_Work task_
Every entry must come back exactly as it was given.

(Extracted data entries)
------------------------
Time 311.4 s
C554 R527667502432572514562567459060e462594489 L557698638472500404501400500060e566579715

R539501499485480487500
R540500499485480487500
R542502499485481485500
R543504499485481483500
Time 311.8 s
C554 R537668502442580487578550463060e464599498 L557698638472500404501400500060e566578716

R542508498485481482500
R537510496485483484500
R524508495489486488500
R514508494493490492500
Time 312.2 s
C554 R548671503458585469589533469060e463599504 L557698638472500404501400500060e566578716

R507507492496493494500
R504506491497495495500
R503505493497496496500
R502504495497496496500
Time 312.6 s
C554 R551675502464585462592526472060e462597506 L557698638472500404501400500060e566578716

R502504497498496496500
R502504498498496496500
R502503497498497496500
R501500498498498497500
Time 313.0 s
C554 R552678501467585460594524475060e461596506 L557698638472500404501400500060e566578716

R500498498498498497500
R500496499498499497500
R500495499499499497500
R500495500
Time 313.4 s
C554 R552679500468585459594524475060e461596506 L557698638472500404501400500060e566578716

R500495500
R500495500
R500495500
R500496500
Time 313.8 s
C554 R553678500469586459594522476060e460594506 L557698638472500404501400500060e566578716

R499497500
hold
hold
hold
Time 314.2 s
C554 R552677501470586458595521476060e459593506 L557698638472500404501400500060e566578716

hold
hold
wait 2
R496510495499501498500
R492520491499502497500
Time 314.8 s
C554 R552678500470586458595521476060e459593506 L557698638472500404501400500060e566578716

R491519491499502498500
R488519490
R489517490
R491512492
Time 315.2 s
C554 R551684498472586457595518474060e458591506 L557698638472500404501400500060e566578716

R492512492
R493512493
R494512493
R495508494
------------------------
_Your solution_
Time 311.4 s
C554 R527667502432572514562567459060e462594489 L557698638472500404501400500060e566579715

R539501499485480487500
R540500499485480487500
R542502499485481485500
R543504499485481483500
Time 311.8 s
C554 R537668502442580487578550463060e464599498 L557698638472500404501400500060e566578716

R542508498485481482500
R537510496485483484500
R524508495489486488500
R514508494493490492500
Time 312.2 s
C554 R548671503458585469589533469060e463599504 L557698638472500404501400500060e566578716

R507507492496493494500
R504506491497495495500
R503505493497496496500
R502504495497496496500
Time 312.6 s
C554 R551675502464585462592526472060e462597506 L557698638472500404501400500060e566578716

R502504497498496496500
R502504498498496496500
R502503497498497496500
R501500498498498497500
Time 313.0 s
C554 R552678501467585460594524475060e461596506 L557698638472500404501400500060e566578716

R500498498498498497500
R500496499498499497500
R500495499499499497500
R500495500
Time 313.4 s
C554 R552679500468585459594524475060e461596506 L557698638472500404501400500060e566578716

R500495500
R500495500
R500495500
R500496500
Time 313.8 s
C554 R553678500469586459594522476060e460594506 L557698638472500404501400500060e566578716

R499497500
hold
hold
hold
Time 314.2 s
C554 R552677501470586458595521476060e459593506 L557698638472500404501400500060e566578716

hold
hold
wait 2
R496510495499501498500
R492520491499502497500
Time 314.8 s
C554 R552678500470586458595521476060e459593506 L557698638472500404501400500060e566578716

R491519491499502498500
R488519490
R489517490
R491512492
Time 315.2 s
C554 R551684498472586457595518474060e458591506 L557698638472500404501400500060e566578716

R492512492
R493512493
R494512493
R495508494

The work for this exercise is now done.